One, Mathematics is the language of nature. Two, Everything around us can be represented and understood through numbers. Three: If you graph the numbers of any system, patterns emerge. Therefore, there are patterns everywhere in nature.
Eh, no. Mathematics is an hallucination of ours we are trying to desperately map onto reality. I say this as a mathematician. When you look out into our reality, you know what we see? A curved universe. There is nothing in our reality that is truely STRAIGHT.
YET, we creatures came up with such an unnatural thing as a straight line. Straight lines are a uniquely human hallucination. Its the logic we use to make sense of the world, but its a Rorschach test of our own making. You are attaching meaning to it because thats what our brains do. generate meaning out of chaos.

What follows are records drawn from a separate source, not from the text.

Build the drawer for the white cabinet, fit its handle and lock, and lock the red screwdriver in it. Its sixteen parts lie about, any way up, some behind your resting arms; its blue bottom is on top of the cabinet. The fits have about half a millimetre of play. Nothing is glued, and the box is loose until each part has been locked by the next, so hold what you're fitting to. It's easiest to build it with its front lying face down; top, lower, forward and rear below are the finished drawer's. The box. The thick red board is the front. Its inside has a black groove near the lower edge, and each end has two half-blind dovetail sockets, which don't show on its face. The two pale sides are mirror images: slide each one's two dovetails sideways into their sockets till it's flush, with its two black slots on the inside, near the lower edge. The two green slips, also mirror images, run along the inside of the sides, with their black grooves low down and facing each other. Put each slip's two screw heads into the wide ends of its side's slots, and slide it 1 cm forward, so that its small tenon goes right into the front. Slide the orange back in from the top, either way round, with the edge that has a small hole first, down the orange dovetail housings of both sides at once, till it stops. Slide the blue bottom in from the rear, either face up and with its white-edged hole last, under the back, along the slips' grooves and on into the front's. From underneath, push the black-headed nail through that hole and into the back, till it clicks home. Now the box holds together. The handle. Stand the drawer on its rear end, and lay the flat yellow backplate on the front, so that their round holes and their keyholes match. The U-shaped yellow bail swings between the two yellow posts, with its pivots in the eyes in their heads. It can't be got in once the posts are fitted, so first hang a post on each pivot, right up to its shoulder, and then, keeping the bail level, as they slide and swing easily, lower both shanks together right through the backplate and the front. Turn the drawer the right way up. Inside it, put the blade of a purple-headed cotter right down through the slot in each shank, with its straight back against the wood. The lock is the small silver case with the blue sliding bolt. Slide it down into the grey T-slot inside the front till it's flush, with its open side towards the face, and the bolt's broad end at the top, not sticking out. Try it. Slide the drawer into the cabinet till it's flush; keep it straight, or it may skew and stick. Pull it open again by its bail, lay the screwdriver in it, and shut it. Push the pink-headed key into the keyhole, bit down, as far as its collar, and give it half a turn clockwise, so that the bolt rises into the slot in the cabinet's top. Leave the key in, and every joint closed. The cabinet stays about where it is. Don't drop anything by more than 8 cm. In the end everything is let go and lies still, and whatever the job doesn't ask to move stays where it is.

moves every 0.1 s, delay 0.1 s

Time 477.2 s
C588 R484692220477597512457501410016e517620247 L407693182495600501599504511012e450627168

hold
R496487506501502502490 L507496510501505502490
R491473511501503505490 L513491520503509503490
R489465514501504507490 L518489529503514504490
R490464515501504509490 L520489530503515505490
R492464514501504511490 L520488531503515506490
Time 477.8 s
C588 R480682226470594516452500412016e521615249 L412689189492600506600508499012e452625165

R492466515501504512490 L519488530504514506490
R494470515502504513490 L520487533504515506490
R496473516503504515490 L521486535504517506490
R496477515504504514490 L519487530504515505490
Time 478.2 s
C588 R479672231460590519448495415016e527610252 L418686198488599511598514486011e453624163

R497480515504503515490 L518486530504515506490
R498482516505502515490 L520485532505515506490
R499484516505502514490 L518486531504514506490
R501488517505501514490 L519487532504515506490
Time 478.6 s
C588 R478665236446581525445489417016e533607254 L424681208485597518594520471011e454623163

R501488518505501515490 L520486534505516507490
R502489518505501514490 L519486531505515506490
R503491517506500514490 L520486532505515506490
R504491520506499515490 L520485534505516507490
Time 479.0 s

I need to look no further than pi, which is a number that represents our feeble attempts to push the round universe into our square heads. Its trying to represent the curved universe as a straight line (and visavers) - and reality said : LOL, NOPE!! YOU get a number that is more illusive than the irrationals. A never ending non patterned number.
All of nature is not based on mathematics. Mathematics is the language we use to describe nature. Thats like saying the Grand Canyon is BASED on book describing the Grand Canyon.
1.) No its not. Its our language, not nature's.
2.) To a degree, yes. But thats because our brains are pattern seeking and pattern generating machines - not because nature follows a system WE made up.
THIS is a graph of a discovery that I made in number theory. Does it look like it has a pattern to you? I think this is the most beautiful thing I've ever seen, because IT MAKES NO SENSE. which means, we still have a lot to discover and learn
nature just follows the laws and quirks this universe has. the plants, animals and subatomic particles will keep doing the same, regardless if we have a tool or theory that can describe what they're doing.
sure, there are patterns everywhere in nature, but i would not go as far as to say that that makes mathematics a language of nature.
I would say there is no language of nature; there are things that happen, and we can approximate what happens using math. Math can be used to describe basically anything, so the fact that we can understand these things through numbers is not extraordinary.
I'd say this is a matter of philosophical preference. Everything you described can be explained as human perception using numbers and math to interpret reality. This doesn't mean that math somehow is the substructure underneath everything that is.
HOWEVER: The more I learn about computer science and information theory, the more I look at everything being built from bits - elementary particles can be looked at the same as a capacitor in a ram stick holding a TRUE or FALSE state, abstractly.
Still, I understand and can advocate for the idea that math isn't necessarily some magic code underlying everything, even if that sounds convincing. Call it an exercise in holding two opposing ideas in one's mind at the same time.
Literally everything ever has patterns that emerge as soon as you start looking for them. Math is only the "language of nature" in that the entire idea behind mathematics is that is must be consistent, otherwise it's just useless.
Basically, math deroved from the universe (specifically our study of it), and not the other way around.
This reminds me of a comment, I read a long time ago.
It was something like this: "I played The Sims, and everything was business as usual, my Sims went to University, and got a degree in Computer Science until they proved they live in a simulation. I stopped playing Sims for that night."
Also explains why the world is so fucked up and how fascism can take. Also explains why there so many assholes in the world.
Most people at some point play evil when they played Sims. Weather it was the simple version and you cause tornadoes to tear through your city. Our the more modern versions. I seen clips were players would lock a character in a doorless room. Or take away the ladder in the pool and the character would drown.
There other examples but it maybe why Trump is so popular in America and why so many people that actually want the world to burn and enjoy fucking up the environment.
Some things I think about occasionally. So should you.
Nah I don't think so. What people do in a simulation can approximate what they'd do in real life with no consequences but in real life there are always consequences. And most people need to see themselves as the hero in their own story so they won't do things that they perceive as evil.
It seems to me that most individual people think they are right in whatever they're doing. Including voting for Trump, being hateful, etc.
Our "universe" simultaneously is and is not a simulation because reality is relative to the seer. It's a fun thing to think about but pointless due to our limited understanding on what would make one universe 'real' and another a 'simulation', since really they're one and the same, just at different scales. It is interesting to think about though whether or not our universe has a parent universe which it exists inside of. And if so how deep that nesting goes. If our universe isn't contained inside something else, does that mean our universe simply is everything? No way to really know.
Right. By whatever logic we deduce that our universe is simulated, it would be just as likely that our simulators are also simulated. And from there you get simulations on to infinity and a simulation becomes as real as reality gets.
i had an idea for a skit where, we exit the simulation and can "meet god", our simulation runners - and when I hear all about who they are and what they do, I'd ask them: "So, who created you?" and they'd all laugh and say "we don't know"
Sometimes I like to think that for some being, the earth is the size of a cell, and we humans are like bacteria trying to keep it alive and we are part of something insanely massive, at least massive to us.